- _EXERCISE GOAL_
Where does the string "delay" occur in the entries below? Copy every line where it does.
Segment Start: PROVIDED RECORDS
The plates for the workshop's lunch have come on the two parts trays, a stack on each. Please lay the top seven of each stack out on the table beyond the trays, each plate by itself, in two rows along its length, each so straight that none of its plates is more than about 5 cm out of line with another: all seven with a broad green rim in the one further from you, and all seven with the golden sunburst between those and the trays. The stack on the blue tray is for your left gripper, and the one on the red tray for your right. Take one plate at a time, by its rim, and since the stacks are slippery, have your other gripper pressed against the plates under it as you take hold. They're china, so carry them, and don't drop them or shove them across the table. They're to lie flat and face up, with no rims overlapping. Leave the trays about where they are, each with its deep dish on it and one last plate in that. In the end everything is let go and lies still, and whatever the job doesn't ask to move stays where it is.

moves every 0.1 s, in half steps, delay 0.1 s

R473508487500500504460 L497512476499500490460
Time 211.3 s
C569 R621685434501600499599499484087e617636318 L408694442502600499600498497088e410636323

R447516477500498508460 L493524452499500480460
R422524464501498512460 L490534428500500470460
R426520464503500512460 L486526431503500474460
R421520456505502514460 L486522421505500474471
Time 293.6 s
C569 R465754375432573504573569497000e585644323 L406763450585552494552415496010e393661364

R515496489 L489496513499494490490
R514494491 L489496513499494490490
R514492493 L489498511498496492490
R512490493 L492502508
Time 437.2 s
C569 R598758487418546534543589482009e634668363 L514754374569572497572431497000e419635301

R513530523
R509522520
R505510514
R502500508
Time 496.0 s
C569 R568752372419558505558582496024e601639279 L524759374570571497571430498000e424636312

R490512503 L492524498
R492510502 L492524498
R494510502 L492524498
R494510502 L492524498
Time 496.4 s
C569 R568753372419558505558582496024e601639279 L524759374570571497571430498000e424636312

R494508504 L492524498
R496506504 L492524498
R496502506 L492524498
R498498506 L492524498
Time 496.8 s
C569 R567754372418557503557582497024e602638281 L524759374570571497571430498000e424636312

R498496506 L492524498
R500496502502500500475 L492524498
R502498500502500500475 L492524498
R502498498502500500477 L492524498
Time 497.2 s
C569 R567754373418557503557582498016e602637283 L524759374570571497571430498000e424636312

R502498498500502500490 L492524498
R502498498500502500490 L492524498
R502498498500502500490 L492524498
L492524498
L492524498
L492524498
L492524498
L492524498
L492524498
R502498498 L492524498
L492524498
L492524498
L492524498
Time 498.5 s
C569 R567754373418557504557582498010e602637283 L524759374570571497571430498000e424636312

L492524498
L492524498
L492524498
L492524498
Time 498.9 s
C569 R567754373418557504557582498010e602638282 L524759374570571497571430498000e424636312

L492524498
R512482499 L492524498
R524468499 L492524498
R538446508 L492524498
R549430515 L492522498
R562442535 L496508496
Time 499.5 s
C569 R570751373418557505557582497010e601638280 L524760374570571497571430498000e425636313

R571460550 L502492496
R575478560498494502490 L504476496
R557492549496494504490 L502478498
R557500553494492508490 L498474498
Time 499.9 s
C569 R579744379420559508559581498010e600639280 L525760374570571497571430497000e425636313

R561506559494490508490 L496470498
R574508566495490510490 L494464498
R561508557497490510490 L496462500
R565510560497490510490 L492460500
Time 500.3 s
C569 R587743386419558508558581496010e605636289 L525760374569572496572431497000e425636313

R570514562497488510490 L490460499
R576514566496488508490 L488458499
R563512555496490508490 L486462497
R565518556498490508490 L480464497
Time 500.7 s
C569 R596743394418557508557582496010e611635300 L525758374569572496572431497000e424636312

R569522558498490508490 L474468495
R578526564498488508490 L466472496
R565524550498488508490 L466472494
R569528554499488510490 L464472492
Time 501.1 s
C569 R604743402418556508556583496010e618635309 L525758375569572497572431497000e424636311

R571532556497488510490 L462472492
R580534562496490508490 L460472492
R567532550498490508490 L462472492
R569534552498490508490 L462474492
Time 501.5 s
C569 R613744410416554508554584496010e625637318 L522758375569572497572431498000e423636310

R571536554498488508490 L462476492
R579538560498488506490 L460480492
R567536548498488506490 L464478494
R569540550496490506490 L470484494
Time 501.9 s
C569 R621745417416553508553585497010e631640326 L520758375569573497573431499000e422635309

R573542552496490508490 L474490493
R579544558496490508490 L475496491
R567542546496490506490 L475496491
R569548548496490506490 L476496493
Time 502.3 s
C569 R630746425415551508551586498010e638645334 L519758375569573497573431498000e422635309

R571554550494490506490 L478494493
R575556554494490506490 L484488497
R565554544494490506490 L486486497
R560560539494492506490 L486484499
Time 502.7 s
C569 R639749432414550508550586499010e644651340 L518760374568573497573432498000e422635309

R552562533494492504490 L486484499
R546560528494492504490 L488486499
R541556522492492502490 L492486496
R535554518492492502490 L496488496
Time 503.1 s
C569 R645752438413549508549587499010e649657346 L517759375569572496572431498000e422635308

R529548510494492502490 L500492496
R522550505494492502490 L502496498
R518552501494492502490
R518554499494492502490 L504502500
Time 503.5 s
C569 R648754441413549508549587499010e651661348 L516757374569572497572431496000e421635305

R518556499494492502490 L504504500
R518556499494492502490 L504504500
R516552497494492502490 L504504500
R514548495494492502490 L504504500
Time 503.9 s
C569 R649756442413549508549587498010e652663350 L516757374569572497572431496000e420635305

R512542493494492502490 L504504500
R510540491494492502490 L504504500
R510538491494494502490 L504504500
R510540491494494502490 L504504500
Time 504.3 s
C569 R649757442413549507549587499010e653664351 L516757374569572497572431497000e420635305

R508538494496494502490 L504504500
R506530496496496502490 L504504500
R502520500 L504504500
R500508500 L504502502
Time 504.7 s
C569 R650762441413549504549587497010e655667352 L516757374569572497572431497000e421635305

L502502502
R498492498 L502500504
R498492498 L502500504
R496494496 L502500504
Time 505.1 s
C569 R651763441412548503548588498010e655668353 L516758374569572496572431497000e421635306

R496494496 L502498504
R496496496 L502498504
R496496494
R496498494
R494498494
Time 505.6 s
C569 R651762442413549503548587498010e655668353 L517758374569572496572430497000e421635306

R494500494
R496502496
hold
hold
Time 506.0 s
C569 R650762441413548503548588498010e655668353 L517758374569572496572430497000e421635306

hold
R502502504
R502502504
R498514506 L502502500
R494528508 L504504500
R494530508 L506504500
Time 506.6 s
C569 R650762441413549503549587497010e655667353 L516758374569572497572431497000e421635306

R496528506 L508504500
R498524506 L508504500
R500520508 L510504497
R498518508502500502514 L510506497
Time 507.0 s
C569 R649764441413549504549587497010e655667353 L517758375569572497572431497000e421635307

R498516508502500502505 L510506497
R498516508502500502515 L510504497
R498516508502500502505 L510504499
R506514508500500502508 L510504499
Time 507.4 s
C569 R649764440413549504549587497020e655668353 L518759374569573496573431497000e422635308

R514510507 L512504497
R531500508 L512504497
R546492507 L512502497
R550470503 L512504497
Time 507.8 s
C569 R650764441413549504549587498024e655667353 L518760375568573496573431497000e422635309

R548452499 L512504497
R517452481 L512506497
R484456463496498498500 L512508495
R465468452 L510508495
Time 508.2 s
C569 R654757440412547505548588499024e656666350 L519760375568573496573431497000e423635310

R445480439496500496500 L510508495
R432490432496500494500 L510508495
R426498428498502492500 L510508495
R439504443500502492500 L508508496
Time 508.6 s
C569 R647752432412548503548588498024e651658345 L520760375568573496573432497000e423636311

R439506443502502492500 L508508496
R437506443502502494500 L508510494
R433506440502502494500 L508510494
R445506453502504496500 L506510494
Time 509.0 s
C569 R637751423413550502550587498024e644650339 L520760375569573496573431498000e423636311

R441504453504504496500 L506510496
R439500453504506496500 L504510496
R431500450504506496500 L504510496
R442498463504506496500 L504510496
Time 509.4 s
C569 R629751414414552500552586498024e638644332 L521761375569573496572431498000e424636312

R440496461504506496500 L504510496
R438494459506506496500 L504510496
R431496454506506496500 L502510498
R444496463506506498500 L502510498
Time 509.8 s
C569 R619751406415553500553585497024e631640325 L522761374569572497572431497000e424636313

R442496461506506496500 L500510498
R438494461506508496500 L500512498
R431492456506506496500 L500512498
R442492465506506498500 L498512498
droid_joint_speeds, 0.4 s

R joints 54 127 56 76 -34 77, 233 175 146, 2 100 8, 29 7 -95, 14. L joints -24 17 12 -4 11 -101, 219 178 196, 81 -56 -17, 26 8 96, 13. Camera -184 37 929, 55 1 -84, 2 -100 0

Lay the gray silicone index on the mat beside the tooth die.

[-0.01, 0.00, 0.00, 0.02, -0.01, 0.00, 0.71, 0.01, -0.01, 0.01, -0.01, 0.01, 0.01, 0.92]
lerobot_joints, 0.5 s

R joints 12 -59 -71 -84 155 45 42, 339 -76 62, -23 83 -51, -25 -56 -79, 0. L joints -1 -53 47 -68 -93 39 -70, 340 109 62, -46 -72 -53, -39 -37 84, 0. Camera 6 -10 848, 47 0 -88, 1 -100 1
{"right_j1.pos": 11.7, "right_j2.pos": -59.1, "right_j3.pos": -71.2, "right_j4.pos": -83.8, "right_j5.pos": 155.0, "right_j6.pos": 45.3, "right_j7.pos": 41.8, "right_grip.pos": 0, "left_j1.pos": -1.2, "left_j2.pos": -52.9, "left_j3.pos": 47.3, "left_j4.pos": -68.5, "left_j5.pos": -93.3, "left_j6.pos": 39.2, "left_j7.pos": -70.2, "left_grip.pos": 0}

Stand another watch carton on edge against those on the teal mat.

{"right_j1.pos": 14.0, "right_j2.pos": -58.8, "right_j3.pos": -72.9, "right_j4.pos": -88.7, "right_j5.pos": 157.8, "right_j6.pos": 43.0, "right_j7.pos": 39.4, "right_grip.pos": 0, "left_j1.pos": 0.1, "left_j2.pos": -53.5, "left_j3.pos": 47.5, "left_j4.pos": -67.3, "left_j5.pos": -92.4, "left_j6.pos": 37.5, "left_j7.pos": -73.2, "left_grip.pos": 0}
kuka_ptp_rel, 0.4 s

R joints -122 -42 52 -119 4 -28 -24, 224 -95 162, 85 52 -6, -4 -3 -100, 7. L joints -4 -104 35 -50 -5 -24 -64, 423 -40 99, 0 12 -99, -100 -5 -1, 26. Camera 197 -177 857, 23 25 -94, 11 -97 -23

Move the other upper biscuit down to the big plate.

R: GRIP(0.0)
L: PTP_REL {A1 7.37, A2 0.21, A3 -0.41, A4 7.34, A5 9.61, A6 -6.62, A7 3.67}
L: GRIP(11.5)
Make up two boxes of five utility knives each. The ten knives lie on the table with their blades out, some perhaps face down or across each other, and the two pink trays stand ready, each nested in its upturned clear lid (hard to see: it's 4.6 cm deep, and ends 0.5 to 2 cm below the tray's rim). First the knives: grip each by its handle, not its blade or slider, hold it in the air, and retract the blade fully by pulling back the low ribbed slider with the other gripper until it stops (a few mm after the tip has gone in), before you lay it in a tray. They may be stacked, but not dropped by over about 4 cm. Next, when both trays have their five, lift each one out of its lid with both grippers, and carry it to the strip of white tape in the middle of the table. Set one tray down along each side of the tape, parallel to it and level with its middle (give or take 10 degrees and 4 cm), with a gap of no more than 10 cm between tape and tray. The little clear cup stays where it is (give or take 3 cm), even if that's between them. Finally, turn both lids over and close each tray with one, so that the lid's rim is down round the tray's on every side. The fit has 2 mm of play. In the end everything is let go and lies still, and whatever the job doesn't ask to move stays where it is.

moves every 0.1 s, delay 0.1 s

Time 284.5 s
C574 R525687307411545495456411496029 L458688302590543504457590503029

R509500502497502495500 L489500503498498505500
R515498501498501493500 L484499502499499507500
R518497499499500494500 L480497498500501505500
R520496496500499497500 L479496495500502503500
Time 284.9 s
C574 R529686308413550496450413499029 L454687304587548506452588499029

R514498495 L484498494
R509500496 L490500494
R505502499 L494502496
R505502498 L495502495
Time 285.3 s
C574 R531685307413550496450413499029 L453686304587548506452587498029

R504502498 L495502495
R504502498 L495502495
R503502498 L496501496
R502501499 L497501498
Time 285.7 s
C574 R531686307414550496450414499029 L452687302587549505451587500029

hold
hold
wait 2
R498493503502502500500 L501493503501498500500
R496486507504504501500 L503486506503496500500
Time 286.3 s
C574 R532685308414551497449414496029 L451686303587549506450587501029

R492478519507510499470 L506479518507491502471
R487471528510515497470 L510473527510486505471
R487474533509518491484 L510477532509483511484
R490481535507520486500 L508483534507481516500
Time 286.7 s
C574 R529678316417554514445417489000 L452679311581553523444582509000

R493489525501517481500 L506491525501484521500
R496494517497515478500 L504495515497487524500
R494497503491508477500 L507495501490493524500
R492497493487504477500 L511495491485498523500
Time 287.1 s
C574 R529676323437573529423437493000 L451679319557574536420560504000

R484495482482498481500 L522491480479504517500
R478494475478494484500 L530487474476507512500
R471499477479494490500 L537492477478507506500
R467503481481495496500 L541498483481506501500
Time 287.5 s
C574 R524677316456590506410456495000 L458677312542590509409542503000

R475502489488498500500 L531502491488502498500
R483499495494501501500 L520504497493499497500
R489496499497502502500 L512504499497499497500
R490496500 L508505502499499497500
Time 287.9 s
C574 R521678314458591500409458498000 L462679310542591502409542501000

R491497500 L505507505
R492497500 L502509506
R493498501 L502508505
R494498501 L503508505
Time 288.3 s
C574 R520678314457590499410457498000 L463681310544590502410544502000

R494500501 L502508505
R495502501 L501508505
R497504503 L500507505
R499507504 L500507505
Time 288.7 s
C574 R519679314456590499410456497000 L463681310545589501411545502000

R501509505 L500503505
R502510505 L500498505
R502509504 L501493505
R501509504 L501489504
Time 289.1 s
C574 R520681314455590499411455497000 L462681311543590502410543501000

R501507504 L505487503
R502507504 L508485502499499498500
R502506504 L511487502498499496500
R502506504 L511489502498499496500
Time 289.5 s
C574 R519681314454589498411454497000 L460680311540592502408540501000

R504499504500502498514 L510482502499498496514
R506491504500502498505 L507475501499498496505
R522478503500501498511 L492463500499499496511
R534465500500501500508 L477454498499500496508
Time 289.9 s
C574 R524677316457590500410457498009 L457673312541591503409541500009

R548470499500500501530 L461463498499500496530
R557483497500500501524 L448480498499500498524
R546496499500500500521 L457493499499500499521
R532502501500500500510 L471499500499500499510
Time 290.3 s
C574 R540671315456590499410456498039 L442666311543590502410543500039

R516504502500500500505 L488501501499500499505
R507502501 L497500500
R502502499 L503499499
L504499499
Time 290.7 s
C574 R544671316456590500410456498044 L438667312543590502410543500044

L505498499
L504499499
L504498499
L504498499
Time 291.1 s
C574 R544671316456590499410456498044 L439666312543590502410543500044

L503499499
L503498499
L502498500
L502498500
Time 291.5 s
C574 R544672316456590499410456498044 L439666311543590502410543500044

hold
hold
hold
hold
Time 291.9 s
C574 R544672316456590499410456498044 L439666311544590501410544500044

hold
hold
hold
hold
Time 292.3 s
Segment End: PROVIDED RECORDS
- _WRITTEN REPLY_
moves every 0.1 s, in half steps, delay 0.1 s
moves every 0.1 s, delay 0.1 s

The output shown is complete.